Однажды она сказала мне:

— Послушай меня.

— Зачем?

— Так. Хочу посмотреть, как ты это делаешь.

— Что за глупости, ты же не больна.

— Как знать.

Я обнажил ее грудь, прижался ухом к ее маленьким грудкам.

— Ты не накладываешь полотенце?

— С тобой это не обязательно.

Я послушал, как бьется сердце Клэр. Оно не казалось больным; оно билось довольно спокойно. Оно еще только начинало свой бег; пожалуй, пробьется еще полвека. Клэр, слегка волнуясь, задерживала дыхание, отворачивая голову, чтобы не дышать на доктора.

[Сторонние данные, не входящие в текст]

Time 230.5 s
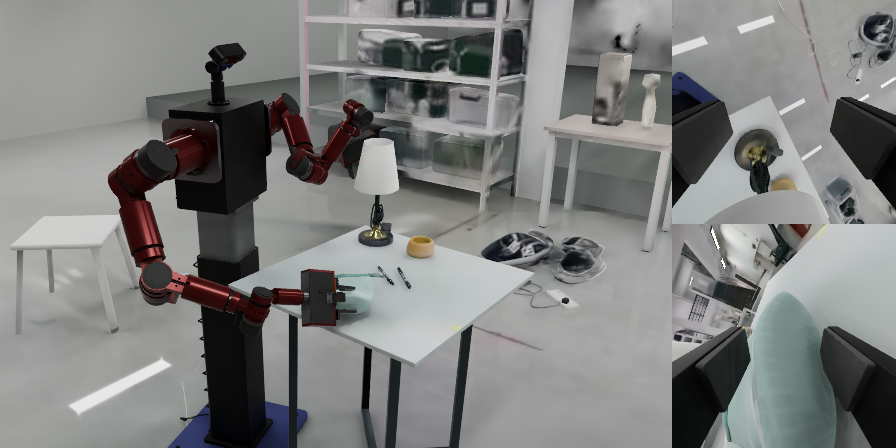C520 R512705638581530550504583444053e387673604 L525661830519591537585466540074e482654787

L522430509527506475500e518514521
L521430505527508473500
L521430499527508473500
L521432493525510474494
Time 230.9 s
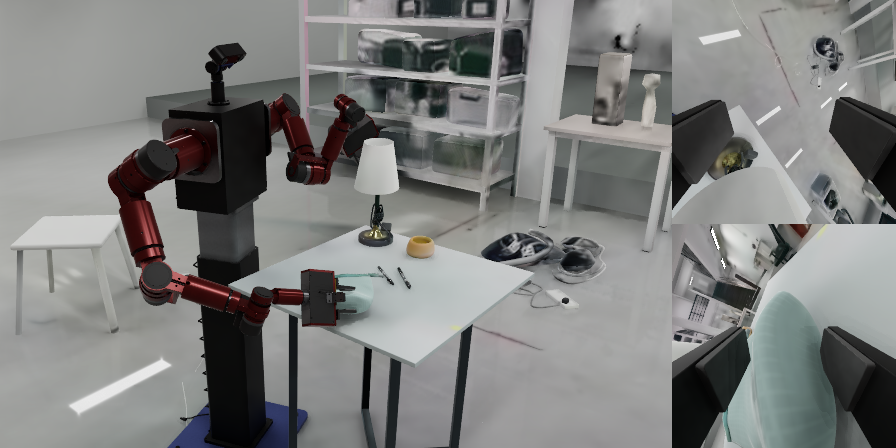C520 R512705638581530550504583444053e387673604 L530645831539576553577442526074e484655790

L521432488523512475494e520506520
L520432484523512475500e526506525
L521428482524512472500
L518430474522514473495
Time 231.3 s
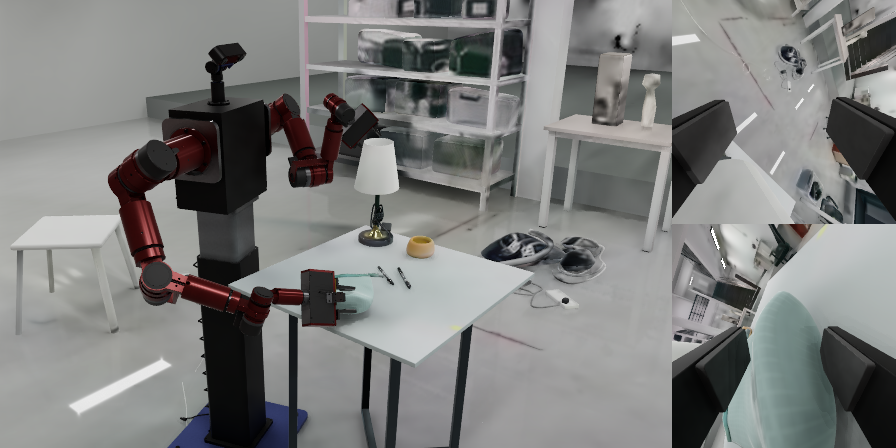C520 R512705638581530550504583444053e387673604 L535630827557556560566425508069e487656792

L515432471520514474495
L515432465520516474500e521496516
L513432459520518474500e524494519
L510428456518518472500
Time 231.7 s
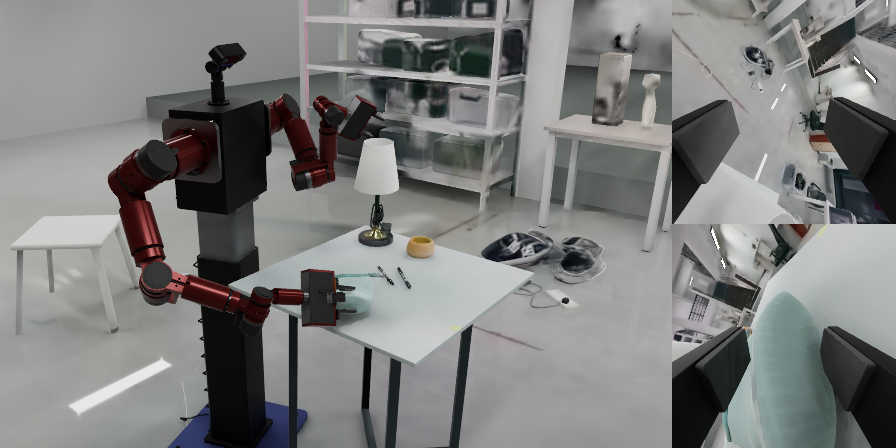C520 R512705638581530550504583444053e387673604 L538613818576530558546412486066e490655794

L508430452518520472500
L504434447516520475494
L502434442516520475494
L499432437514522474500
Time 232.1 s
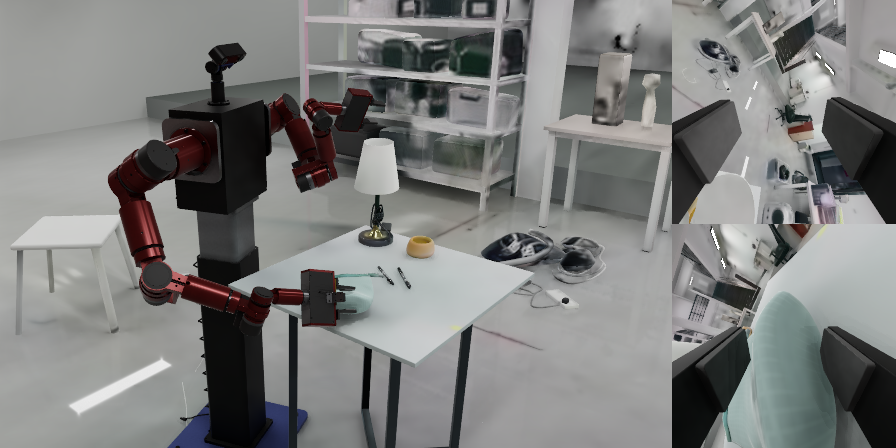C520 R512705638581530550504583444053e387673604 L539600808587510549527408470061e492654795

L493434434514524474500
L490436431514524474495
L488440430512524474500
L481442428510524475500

Мне пришла мысль о том, что Клэр меня любит, а я ее нет; эта мысль огорчила меня.

— Ты думаешь, у меня все в порядке?

— Да.

Я встал, пошел на кухню. В тот вечер я всадил себе огромную дозу.

Клэр не могла исцелить меня. Я не знал, как распорядиться счастьем, которое она мне приносила.

Впрочем, уже давно на все чувства я реагировал одинаково: кололся. У меня оставалась только одна функция. Я был похож на те отсеченные органы, которые показывают в лабораториях и у которых только один ответ на различные возбуждения: отчлененная лапка лягушки может только сжиматься, прикасаются к ней или электризуют, нагревают или охлаждают. А я мог только колоться. Я это делал и когда был счастлив, и когда был несчастлив. И счастье даже приводило меня в большее замешательство, чем горе. Когда тебе грустно, в запасе всегда есть слезы; когда ты счастлив, кто его знает, что надо делать.

Тем не менее, теснее прижимаясь к Клэр, я возвращал себе кое-какое здоровье.

Несколько дней я пересиливал себя, пытался постепенно уменьшать дозу. Я снова начинал ощущать свое тело. Мне было нужно мое тело, чтобы любить Клэр. Благодаря Клэр я снова погружался в мир живых. Как по сходе снегов однажды обнаруживается, что к земле вернулся ее аромат, я снова открывал живой мир, напоенный запахами, желаниями и буйством.